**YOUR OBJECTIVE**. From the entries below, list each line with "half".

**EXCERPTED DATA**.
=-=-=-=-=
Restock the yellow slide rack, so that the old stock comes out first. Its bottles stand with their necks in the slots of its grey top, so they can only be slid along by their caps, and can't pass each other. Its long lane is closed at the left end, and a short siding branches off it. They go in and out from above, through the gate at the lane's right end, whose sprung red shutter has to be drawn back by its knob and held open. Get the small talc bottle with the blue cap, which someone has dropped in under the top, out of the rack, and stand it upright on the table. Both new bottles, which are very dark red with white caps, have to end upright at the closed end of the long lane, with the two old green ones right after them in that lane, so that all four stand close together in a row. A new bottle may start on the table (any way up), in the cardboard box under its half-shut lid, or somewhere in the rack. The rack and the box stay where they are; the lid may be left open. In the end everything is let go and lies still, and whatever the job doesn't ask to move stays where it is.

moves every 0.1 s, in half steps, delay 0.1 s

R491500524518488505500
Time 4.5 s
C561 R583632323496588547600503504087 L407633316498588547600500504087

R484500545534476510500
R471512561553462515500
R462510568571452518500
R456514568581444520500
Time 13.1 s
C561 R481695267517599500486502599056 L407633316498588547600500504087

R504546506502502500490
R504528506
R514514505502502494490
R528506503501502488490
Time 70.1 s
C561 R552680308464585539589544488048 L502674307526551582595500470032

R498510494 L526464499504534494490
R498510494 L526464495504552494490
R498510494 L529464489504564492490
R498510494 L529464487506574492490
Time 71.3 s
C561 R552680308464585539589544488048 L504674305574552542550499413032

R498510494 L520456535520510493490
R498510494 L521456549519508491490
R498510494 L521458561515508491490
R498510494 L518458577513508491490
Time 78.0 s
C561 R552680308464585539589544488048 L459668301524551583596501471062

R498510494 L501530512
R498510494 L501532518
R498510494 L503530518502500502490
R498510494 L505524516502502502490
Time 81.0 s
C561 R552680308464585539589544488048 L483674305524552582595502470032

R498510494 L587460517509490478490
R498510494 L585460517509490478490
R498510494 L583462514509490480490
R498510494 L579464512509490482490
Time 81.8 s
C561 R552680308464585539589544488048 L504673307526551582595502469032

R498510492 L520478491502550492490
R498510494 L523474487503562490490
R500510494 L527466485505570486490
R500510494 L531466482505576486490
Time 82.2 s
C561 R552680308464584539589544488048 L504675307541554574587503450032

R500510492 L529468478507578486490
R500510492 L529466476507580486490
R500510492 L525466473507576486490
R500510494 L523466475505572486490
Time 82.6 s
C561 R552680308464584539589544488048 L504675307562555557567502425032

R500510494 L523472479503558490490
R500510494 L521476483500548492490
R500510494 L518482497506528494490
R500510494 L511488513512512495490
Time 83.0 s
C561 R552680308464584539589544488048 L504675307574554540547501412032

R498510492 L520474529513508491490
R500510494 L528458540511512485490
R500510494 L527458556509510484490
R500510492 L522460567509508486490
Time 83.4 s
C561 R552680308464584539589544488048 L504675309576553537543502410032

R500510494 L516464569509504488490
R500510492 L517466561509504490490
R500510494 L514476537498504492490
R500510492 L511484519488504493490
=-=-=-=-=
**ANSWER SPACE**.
Restock the yellow slide rack, so that the old stock comes out first. Its bottles stand with their necks in the slots of its grey top, so they can only be slid along by their caps, and can't pass each other. Its long lane is closed at the left end, and a short siding branches off it. They go in and out from above, through the gate at the lane's right end, whose sprung red shutter has to be drawn back by its knob and held open. Get the small talc bottle with the blue cap, which someone has dropped in under the top, out of the rack, and stand it upright on the table. Both new bottles, which are very dark red with white caps, have to end upright at the closed end of the long lane, with the two old green ones right after them in that lane, so that all four stand close together in a row. A new bottle may start on the table (any way up), in the cardboard box under its half-shut lid, or somewhere in the rack. The rack and the box stay where they are; the lid may be left open. In the end everything is let go and lies still, and whatever the job doesn't ask to move stays where it is.
moves every 0.1 s, in half steps, delay 0.1 s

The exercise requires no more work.